While they provide good, loop-based solutions, like this one:

$ for i in $(seq -w 1 1300); do [ ! -f $i.jpg ] && echo $i.jpg; done

and this

for ((i=1; $i <= 1300; i++)); do file=$(printf "%04d.jpg" $i);[ ! -f $file ] && echo $file; done

they don't mention bash brace expansion. In bash 4.0 and above, this does the trick:

$ ls {0001..1300}.jpg >/dev/null

No loop. No subprocess. Quite readable.

Include Guards in Sourced Files

How do I keep from sourcing the same files over and over?

My shell scripts often have lines like this:

source gripe.sh

Unfortunately, so do other sourced files. How do I keep from sourcing something more than once?

In C programs, my include files handle this with constructs like this:

// foo.h -- include file for foo definitions

#ifndef _FOO_H

#define _FOO_H

...

#endif

The first time foo.h is included, it grabs all the included information. If it's accidentally included a second time, though, _FOO_H is already defined, so the file is skipped.

Here's an analogous construct that I use at the top of shell "include" files.

# include guard

if [ ${_gripe_version:-0} -gt 0 ]

then

return 0

else

_gripe_version=1

fi

... # remainder of file

I could put the file contents inside the else block, and the fi at the end of the file, but I like just clumping the whole thing at the top.

Another Use For The Colon (:) Command

I've already blogged about the shell's no-op command, when I use it, and why.

I forgot about another way I use it. Here 'tis.

Consider this loop:

for i in {1..100}

do

some-command-or-other $i

done

If you want to comment out the loop, you could comment out the whole thing by putting a comment character in front of each line, but that's tedious. Easier would be to comment out the one-line loop body, like this

for i in {1..100}

do

# some-command-or-other $i

done

Except, um, that's an empty loop body and a syntax error.
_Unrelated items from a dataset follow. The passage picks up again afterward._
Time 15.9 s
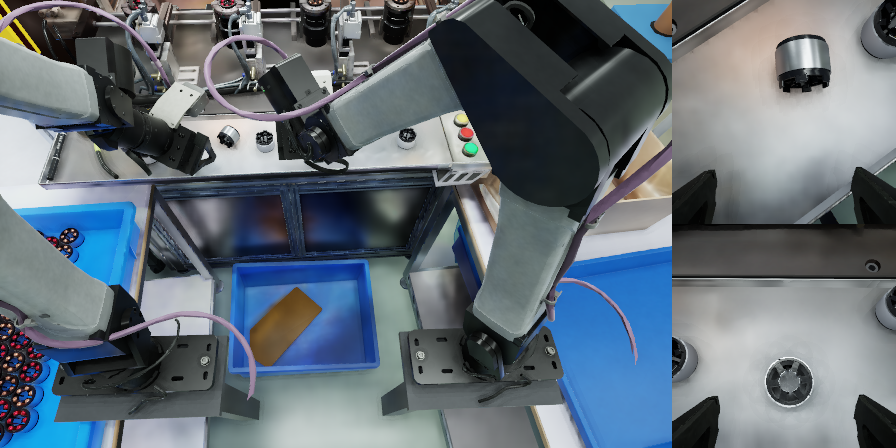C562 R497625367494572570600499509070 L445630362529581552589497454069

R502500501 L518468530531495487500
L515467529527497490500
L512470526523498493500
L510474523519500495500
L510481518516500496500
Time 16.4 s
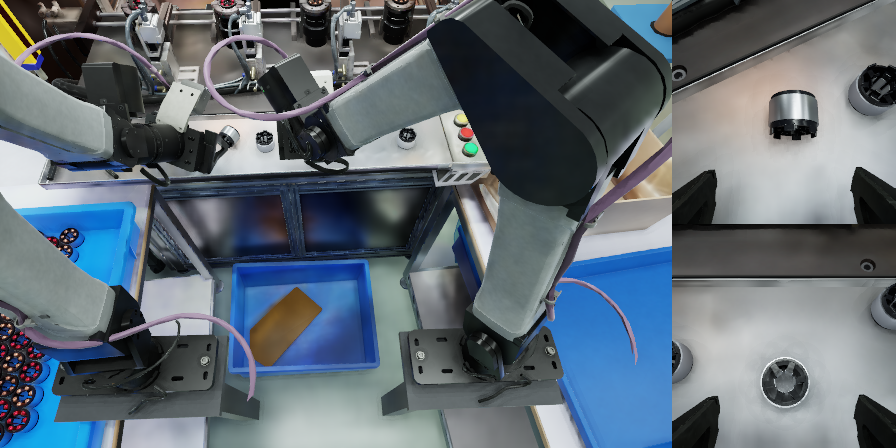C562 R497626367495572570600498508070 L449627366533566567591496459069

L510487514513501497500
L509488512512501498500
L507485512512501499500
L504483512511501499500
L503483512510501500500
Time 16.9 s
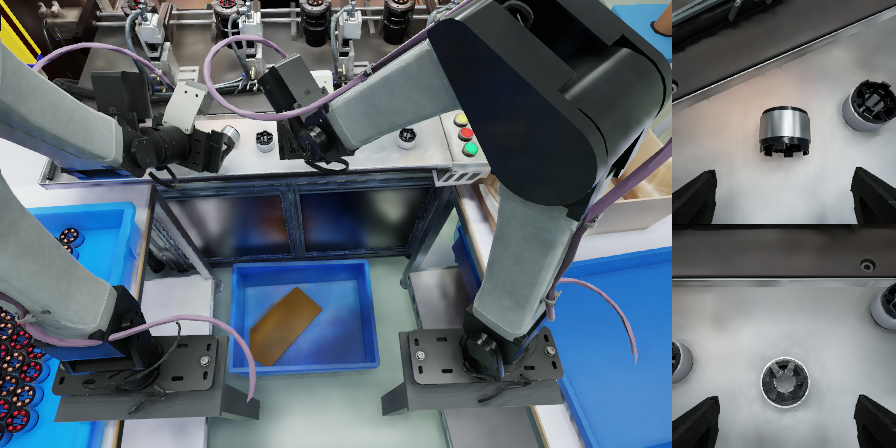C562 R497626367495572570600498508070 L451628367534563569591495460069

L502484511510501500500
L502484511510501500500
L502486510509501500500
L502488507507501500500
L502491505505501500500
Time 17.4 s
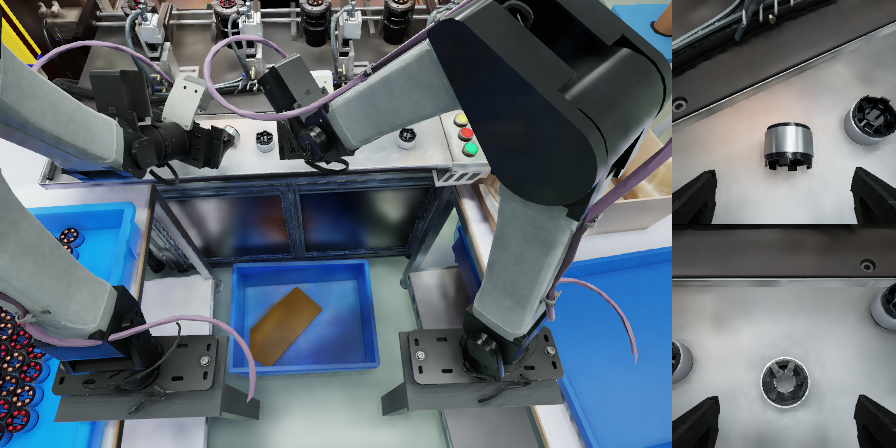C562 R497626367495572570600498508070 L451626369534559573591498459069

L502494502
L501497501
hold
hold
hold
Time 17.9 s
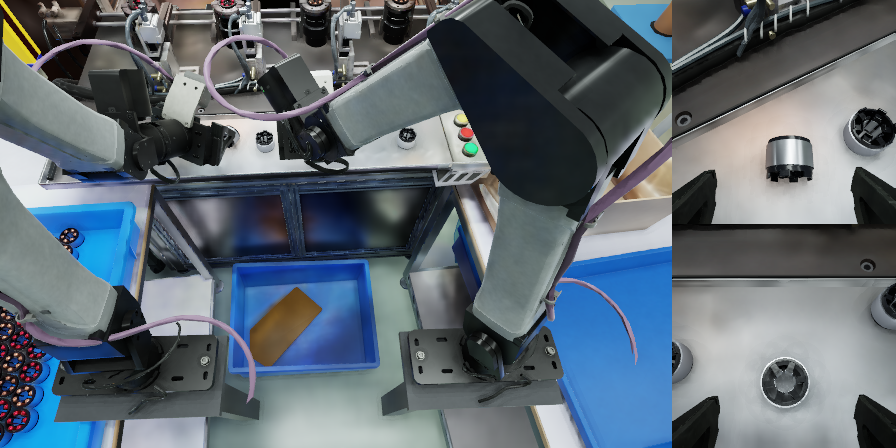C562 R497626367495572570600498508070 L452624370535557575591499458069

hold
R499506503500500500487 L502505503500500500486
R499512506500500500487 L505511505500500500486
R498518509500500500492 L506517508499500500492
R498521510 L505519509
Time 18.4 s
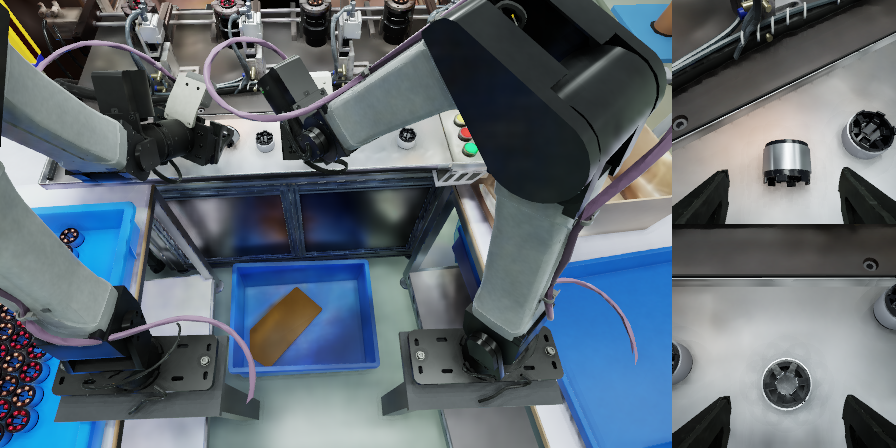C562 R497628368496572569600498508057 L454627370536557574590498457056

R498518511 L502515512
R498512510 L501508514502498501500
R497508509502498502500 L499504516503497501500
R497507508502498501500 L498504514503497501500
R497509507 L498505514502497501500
bash: syntax error near unexpected token `done'

This, however, is fine:

for i in {1..100}

do

: some-command-or-other $i

done

That loop body isn't empty, it just doesn't do anything. No fuss, no muss.

Amazondroid

I have seen the future of retail and it is my phone.

Today, Amazon announced an Amazon Market app for the Android. (There's one for the iPhone, too.)

You point the camera at the barcode of an item and push a button. It scans the barcode, then looks to see whether Amazon stocks the item. If so, it puts the item onto your wish list, so you can buy it (or so someone else can buy it for you).

What would you pay? But wait. There's more.

If Amazon doesn't have your item, they offer another option. Select the other button, and your camera takes a picture of the item, sends it up to Amazon, and a minute or less later, Amazon tells you *similar* items that they stock. And puts them on your wish list.

How do they do this? Is it OCR? Is it image recognition? Is it Amazon Mechanical Turk? I have no idea.

And, frankly, who cares?

They make it easy to buy. From them. This is brilliant. Better even than the browser-based "Buy this together with ...." Better even than "You might also be interested in." Better even than "People who bought this item also bought ...."

I have seen the future of retail and it is my phone.